Yalnız Kalmak Zinhar Yasak- Lobster

Birde işin “yalnızlar” kısmı var. Otel yönetimi, sakinlerini  klasik İngiliz av seanslarına benzer bir insan avına çıkartıyor. Bu yalnızlar avında daha önce bu otele gelmiş ama eş seçme süresinde yalnızlığı seçip ormana kaçmış bir topluluğun üyeleri uyuşturucu iğne ile yakalanıp değişim odasına götürülüyorlar. “Yalnızları” avlayan kişi ise avladığı kişi başına fazladan bir gün otelde kalma ve seçimini uzatma hakkı kazanıyor. Yalnızlar direkt “isyancı” konsepti ile yaratılmış karakterler yalnız kalmayı, aşık olmamayı ilke edinmişler ama aralarında aşık olan çiftleri fark ettiklerinde ise değişik cezalar verebiliyorlar; dil doğrama, yanak kesme gibi. Lobster’da en hoşuma giden kısımda buydu sanırım “her şey daha iyi” olacak mesajının altında hep bir sopa gösterme durumu var yani “şiddet, diktatörlük, hiyerarşi” hep orada ve aslında özgürlüğün iki tarafta içinde belli başlı dayatılmış kurallar dizisi olduğu mesajını veriyor bize.

lobster2-xlarge

Ama yalnızlık o kadar korkulan bir şey ki adeta o gelecekte korkunun kendisi olmuş; AVM’lerde, sokaklarda, arabada ya da markette eğer evlilik cüzdanınız yanınızda değilse ve bir polis size evlilik cüzdanınızı sorarsa, üzgünüm siz en iyisi hangi hayvan olmak istediğinizi düşünün.

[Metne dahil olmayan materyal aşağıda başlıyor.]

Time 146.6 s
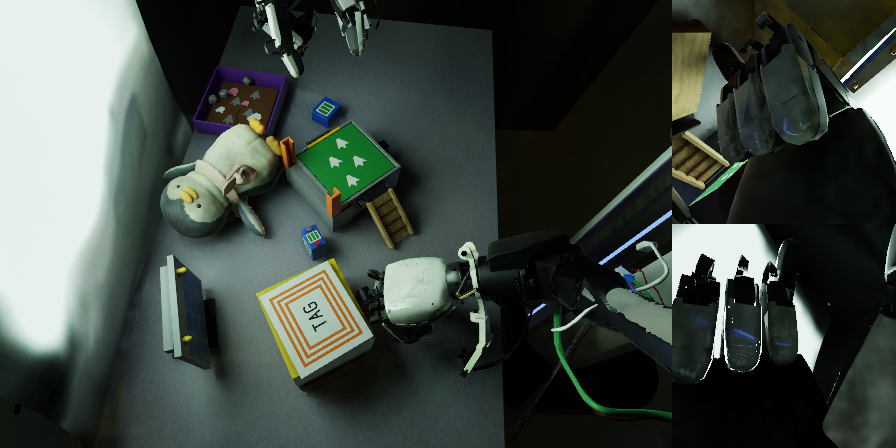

Hepsinden Koy Ama Az Az Koy!

Abartmadan söyleyeceğim Lobster bir yıldızlar geçidi; Colin Farrell, Rachel Wiesz, Olivia Colman, Ben Whishaw, John C. Reilly, Lea Seydoux. İnsan hem yazarken hem okurken yoruluyor. İngiliz sinemasının en büyük kıyaklarından olan Olivia Colman otel müdiresi olarak müthiş iş çıkarmış. Burnunu kanatan ve kaçmanın yolunu arayan, sahte mutluluk resmi çizen otel sakini Ben Wishaw’un oyunculuğuna zaten diyecek yok sanıyorum ki. Lea Seydoux “looner” komutanı olarak fazla ciddi ve katı hatta gaddar rolünün hakkını veriyor, kin besliyorsunuz karaktere adeta. John C. Reilly “abaza” otel sakini olarak üstüne düşeni yapıyor. Zaten Collin ile Rachel’da bir şey demeye gerek yok, kaldı ki Rachel Weisz dediğiniz hatun kırk altı yaşında ve hala güzel ve taş. Yazıktır ayıptır bu kadar da kendine bakmak olmaz .

tumblr_nwb7lj9qsB1tn31sfo1_1280

Lobster bana göre bu senenin şimdilik en iyi bağımsız filmi. Filmi izlerken kahkaha ile güldüğünüz bir sahnenin ardından hızlıca o kahkahayı yüzünüzden silebiliyor. Oyunculuklar doğallıktan neredeyse yıkılacaklar, sanki gerçekten o gelecekte bir grup insanın çıktığı yolculuğu izliyorsunuz. Ben 4.duvarın kırılmamasını nispeten daha çok severim ve film bunu gerçekten duvara bir çizik bile atmadan beceriyor. Lobster sonu hariç bence son yıllar da çıkmış en güzel “kara komedi” örneği. İzleyin izlettirin, pişman olmayacaksınız.

Haftaya görüşmek üzere sevgili Kahramanlar.